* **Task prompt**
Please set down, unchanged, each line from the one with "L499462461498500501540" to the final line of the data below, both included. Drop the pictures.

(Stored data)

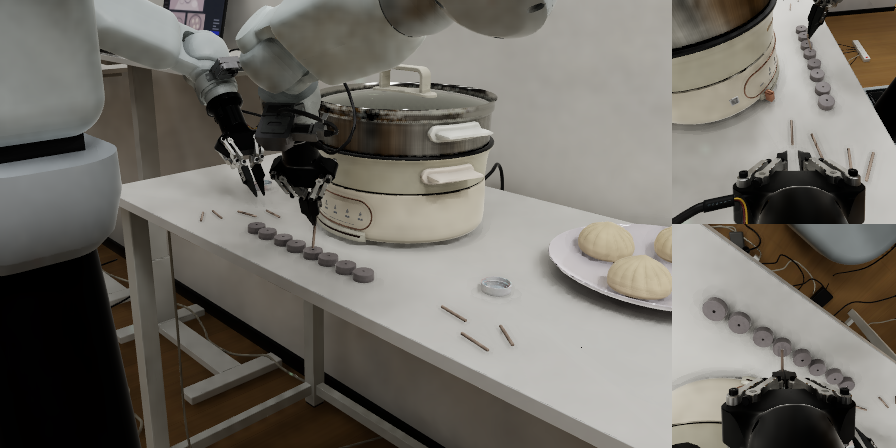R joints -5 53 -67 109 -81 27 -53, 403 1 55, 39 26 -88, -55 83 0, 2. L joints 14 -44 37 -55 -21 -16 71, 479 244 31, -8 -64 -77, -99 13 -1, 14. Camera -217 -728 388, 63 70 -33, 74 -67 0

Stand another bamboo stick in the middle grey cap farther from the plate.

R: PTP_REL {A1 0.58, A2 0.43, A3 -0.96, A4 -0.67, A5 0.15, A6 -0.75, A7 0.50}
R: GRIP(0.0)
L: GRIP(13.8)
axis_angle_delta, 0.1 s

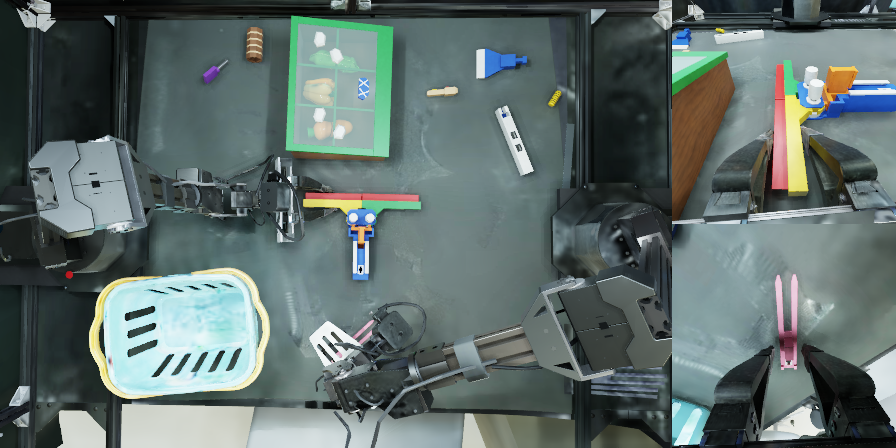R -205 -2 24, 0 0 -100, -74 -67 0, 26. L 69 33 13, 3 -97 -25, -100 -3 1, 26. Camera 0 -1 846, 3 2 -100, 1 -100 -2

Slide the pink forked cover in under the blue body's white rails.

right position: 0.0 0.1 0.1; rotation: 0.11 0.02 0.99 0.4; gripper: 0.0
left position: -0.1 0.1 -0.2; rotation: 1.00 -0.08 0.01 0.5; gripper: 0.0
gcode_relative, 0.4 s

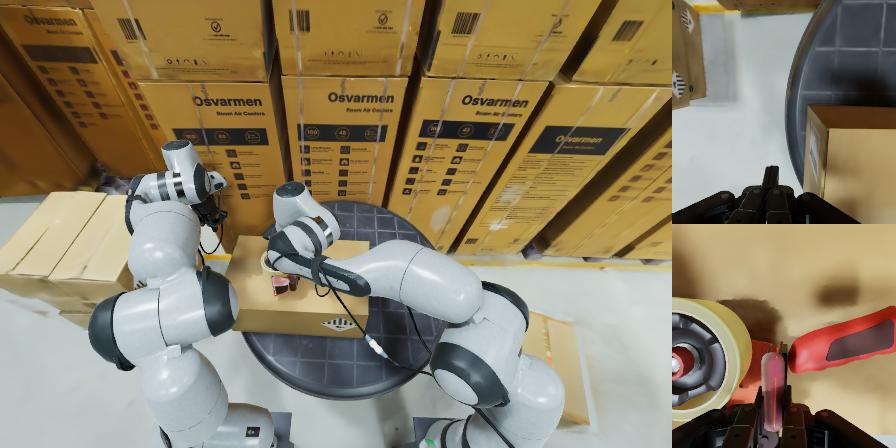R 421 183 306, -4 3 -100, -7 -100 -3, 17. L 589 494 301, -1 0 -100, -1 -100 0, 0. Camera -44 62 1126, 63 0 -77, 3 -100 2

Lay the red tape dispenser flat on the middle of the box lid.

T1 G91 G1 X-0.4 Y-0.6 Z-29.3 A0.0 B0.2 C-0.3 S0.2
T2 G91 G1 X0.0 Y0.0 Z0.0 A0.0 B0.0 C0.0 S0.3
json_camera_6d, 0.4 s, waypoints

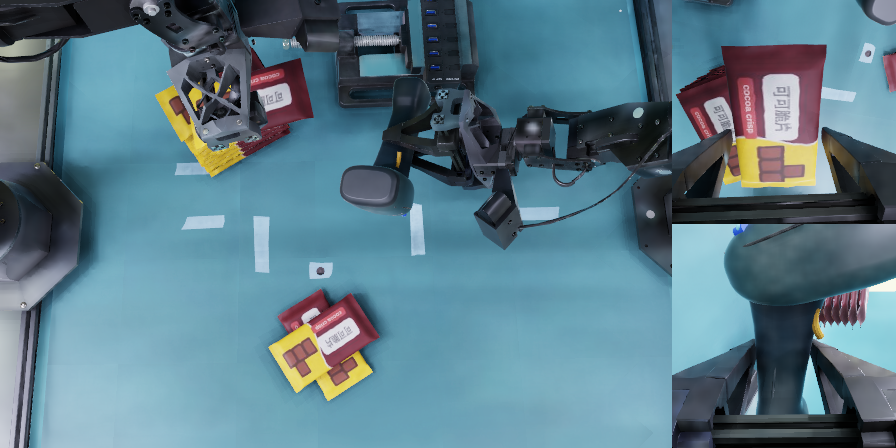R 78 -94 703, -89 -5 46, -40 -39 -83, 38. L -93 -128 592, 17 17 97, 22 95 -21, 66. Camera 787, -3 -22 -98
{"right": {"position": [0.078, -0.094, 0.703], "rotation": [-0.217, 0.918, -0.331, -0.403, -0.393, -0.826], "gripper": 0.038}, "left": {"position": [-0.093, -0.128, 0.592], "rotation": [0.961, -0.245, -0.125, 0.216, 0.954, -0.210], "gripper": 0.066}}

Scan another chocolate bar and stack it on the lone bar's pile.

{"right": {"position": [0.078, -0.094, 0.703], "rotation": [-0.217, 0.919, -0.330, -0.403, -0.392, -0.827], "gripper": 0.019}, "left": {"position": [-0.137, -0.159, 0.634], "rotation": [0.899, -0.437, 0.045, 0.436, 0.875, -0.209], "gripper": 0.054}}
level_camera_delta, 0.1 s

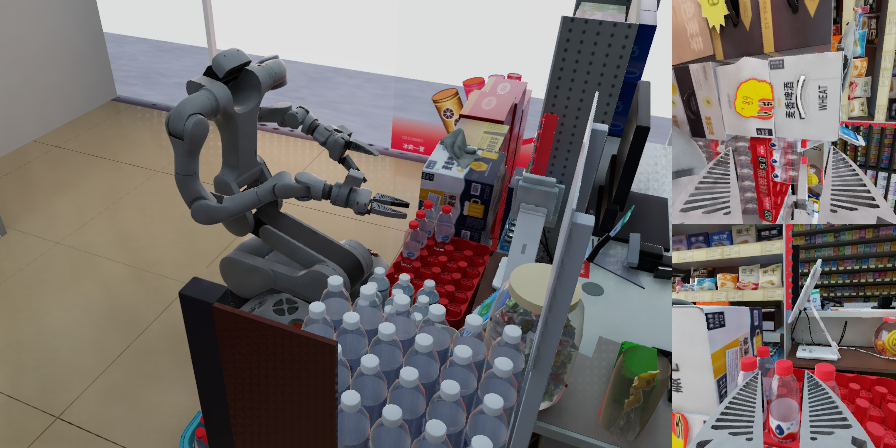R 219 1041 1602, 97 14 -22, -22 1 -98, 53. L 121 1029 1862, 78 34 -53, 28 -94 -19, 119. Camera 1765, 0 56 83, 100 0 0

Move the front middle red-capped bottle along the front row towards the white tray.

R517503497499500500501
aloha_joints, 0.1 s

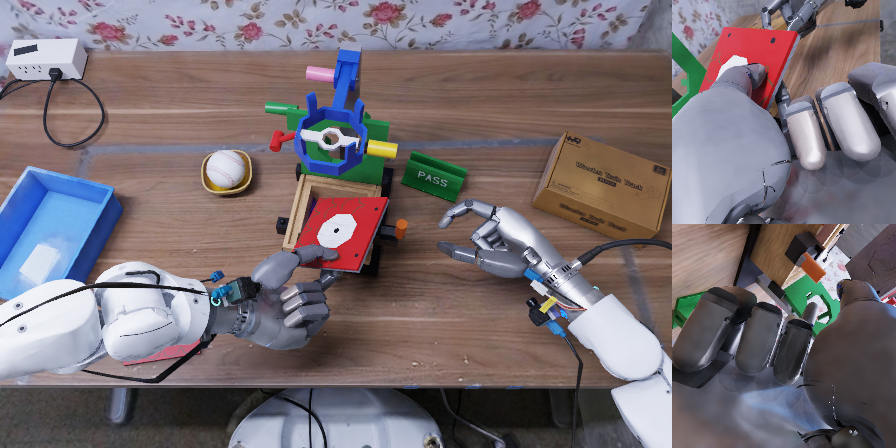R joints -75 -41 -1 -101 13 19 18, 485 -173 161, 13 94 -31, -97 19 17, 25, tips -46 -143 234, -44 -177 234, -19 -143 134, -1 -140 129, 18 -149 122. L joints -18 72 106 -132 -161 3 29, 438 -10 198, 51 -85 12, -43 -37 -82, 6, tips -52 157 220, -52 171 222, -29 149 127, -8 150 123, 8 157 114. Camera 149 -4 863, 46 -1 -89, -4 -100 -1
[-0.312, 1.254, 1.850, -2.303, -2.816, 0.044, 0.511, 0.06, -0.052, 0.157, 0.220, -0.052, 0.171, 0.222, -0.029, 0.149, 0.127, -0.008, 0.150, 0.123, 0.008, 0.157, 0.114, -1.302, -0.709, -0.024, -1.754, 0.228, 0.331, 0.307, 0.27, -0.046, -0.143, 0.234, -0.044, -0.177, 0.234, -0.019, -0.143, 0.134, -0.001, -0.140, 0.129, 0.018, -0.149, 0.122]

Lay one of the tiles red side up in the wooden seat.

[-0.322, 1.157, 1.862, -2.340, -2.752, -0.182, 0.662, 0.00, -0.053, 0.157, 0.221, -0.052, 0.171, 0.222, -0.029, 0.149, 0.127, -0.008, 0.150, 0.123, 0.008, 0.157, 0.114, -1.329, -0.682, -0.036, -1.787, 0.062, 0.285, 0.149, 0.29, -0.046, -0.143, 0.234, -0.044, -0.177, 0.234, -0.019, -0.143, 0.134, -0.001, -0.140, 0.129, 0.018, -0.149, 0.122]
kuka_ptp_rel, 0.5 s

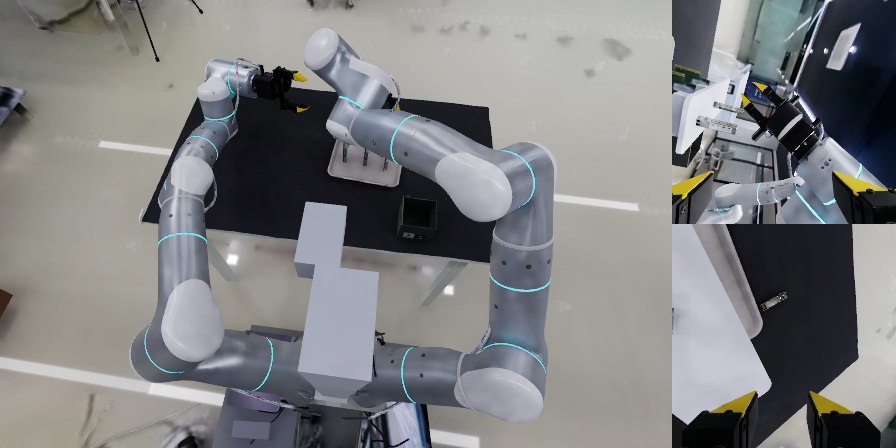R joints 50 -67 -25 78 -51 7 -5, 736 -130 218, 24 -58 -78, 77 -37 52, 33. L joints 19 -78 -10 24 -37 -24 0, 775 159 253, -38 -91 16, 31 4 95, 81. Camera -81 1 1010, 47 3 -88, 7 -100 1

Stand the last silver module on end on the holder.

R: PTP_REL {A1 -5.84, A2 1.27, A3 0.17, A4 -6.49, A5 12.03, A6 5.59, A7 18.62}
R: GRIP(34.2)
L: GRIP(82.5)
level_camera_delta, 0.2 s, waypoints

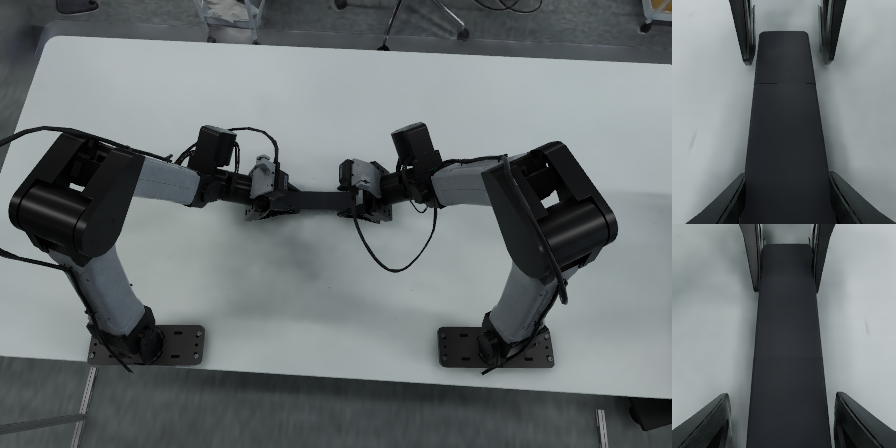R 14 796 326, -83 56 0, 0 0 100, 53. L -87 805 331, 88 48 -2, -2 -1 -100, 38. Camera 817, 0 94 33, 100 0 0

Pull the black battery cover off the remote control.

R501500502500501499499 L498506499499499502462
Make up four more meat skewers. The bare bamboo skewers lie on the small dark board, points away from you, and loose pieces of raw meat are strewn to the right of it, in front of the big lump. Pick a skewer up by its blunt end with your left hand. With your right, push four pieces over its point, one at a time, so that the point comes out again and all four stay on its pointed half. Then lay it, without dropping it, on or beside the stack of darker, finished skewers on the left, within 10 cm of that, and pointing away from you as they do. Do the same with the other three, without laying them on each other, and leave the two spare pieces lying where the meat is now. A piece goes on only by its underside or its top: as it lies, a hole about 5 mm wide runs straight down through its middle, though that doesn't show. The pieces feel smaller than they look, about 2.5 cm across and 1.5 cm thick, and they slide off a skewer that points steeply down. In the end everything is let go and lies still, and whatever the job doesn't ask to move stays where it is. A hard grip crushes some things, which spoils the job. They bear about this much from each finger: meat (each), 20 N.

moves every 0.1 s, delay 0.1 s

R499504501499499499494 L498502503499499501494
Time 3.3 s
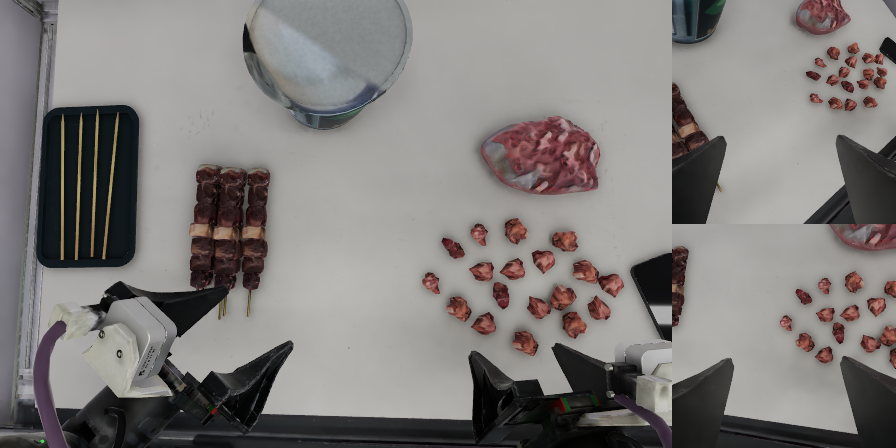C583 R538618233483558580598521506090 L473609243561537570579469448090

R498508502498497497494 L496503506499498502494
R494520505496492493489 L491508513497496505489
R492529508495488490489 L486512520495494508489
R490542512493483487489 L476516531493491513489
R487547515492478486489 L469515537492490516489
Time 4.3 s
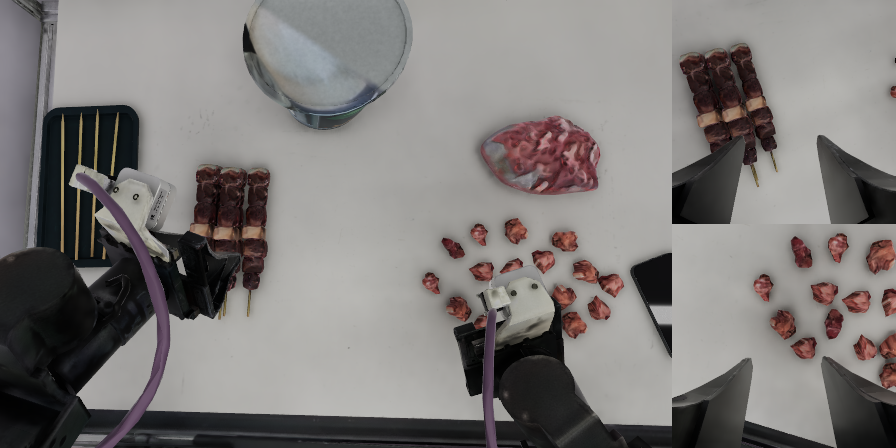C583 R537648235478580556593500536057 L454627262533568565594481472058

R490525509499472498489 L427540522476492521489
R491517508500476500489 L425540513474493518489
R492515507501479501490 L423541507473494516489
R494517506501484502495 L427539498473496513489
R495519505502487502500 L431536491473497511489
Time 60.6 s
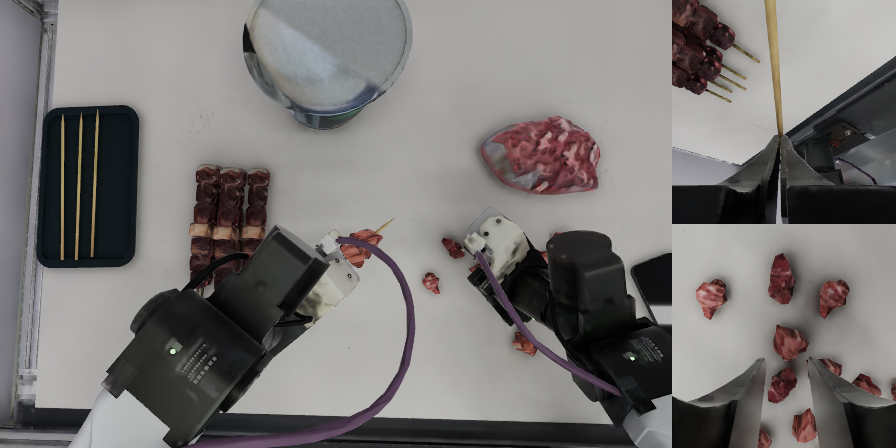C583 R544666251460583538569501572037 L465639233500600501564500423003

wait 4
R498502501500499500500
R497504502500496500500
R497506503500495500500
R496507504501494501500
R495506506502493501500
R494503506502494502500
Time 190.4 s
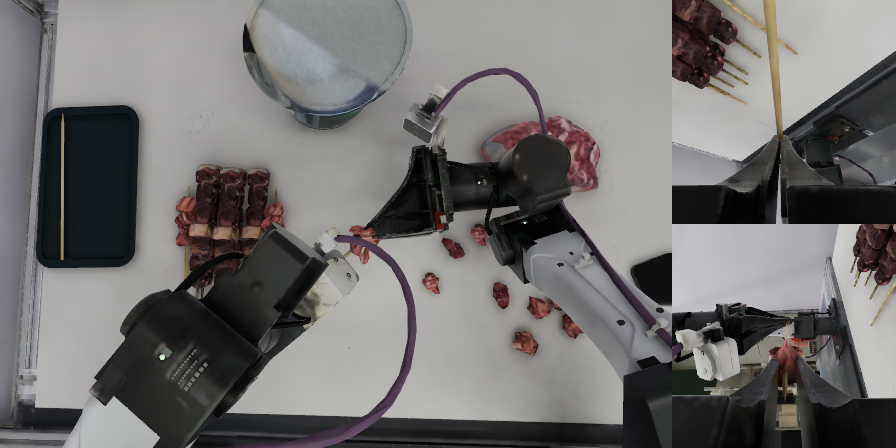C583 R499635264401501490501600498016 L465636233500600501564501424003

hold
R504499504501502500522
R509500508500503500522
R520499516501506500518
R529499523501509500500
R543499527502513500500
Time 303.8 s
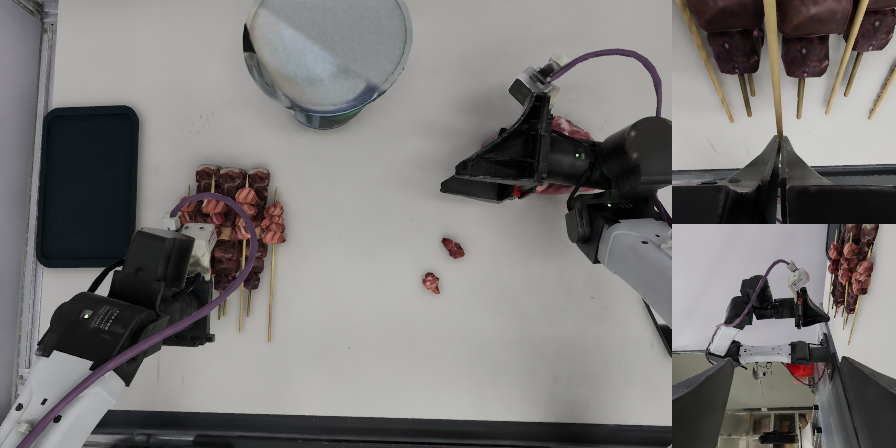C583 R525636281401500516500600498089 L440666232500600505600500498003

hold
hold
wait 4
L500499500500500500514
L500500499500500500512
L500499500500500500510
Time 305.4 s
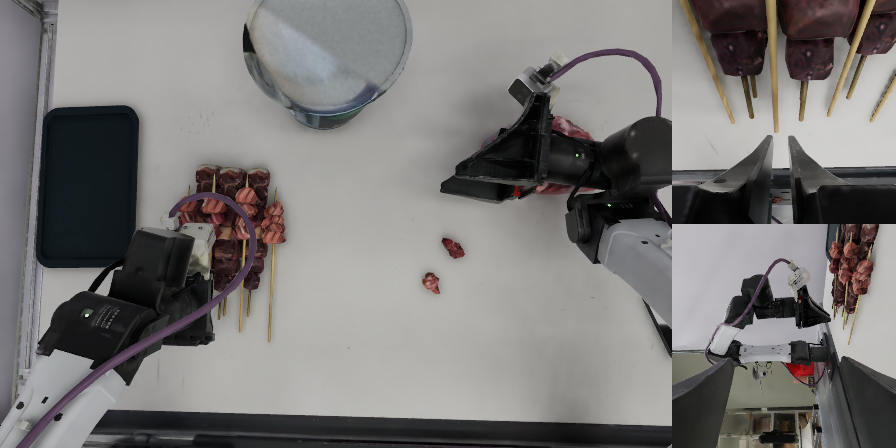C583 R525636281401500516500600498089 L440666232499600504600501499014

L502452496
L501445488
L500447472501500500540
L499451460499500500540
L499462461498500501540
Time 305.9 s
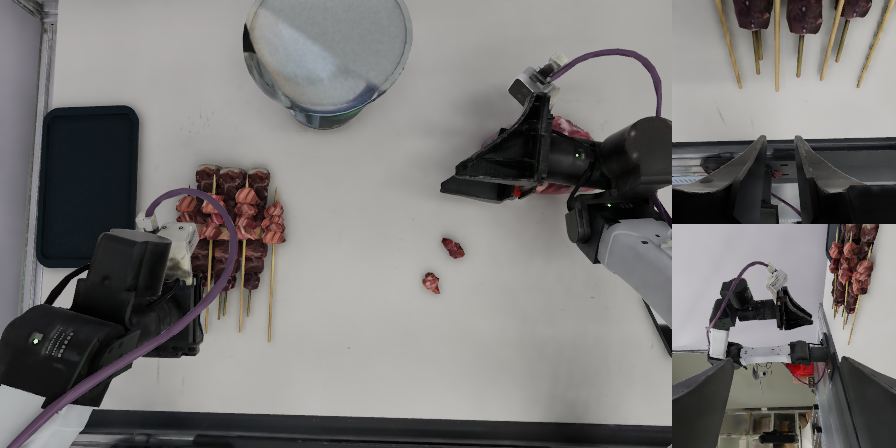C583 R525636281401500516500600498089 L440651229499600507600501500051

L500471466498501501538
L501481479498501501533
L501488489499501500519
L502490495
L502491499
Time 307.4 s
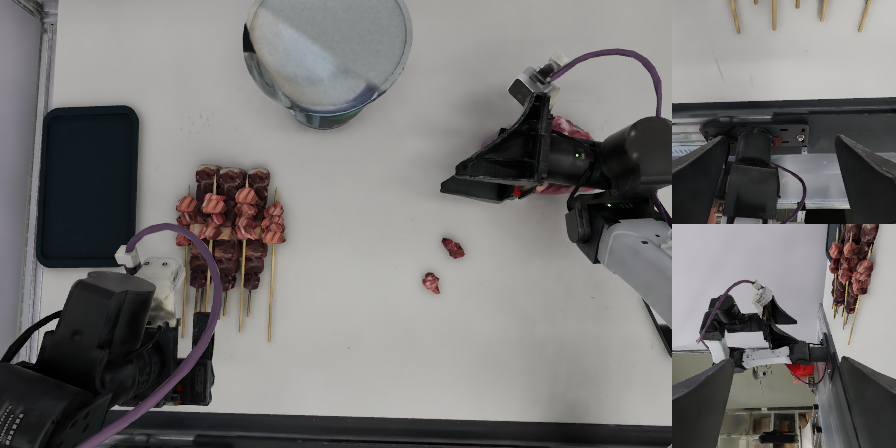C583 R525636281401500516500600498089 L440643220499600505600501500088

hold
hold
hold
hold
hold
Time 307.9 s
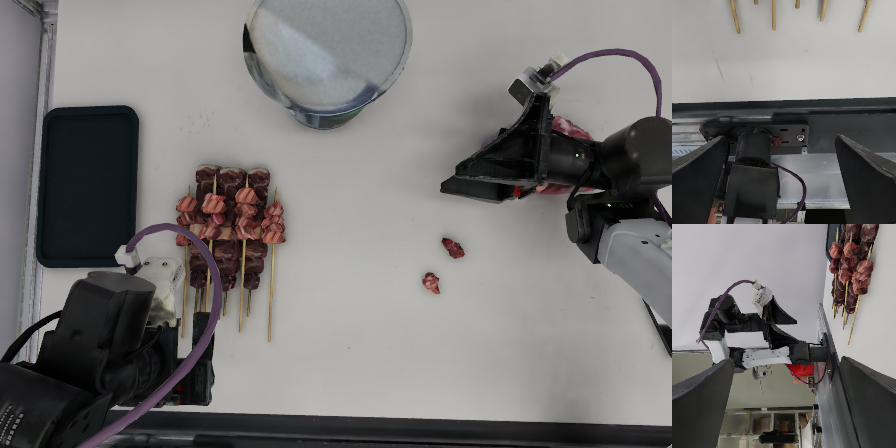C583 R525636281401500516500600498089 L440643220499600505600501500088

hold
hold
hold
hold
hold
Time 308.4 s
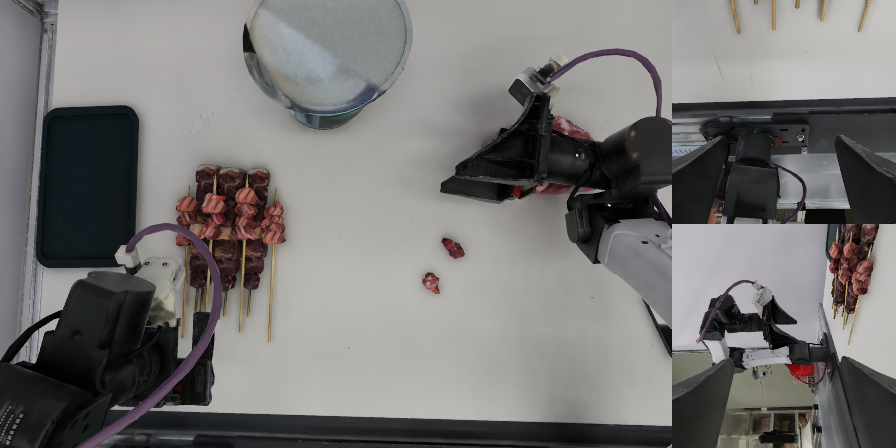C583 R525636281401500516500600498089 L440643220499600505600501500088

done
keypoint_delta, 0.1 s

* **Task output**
L499462461498500501540
Time 305.9 s
C583 R525636281401500516500600498089 L440651229499600507600501500051

L500471466498501501538
L501481479498501501533
L501488489499501500519
L502490495
L502491499
Time 307.4 s
C583 R525636281401500516500600498089 L440643220499600505600501500088

hold
hold
hold
hold
hold
Time 307.9 s
C583 R525636281401500516500600498089 L440643220499600505600501500088

hold
hold
hold
hold
hold
Time 308.4 s
C583 R525636281401500516500600498089 L440643220499600505600501500088

done
keypoint_delta, 0.1 s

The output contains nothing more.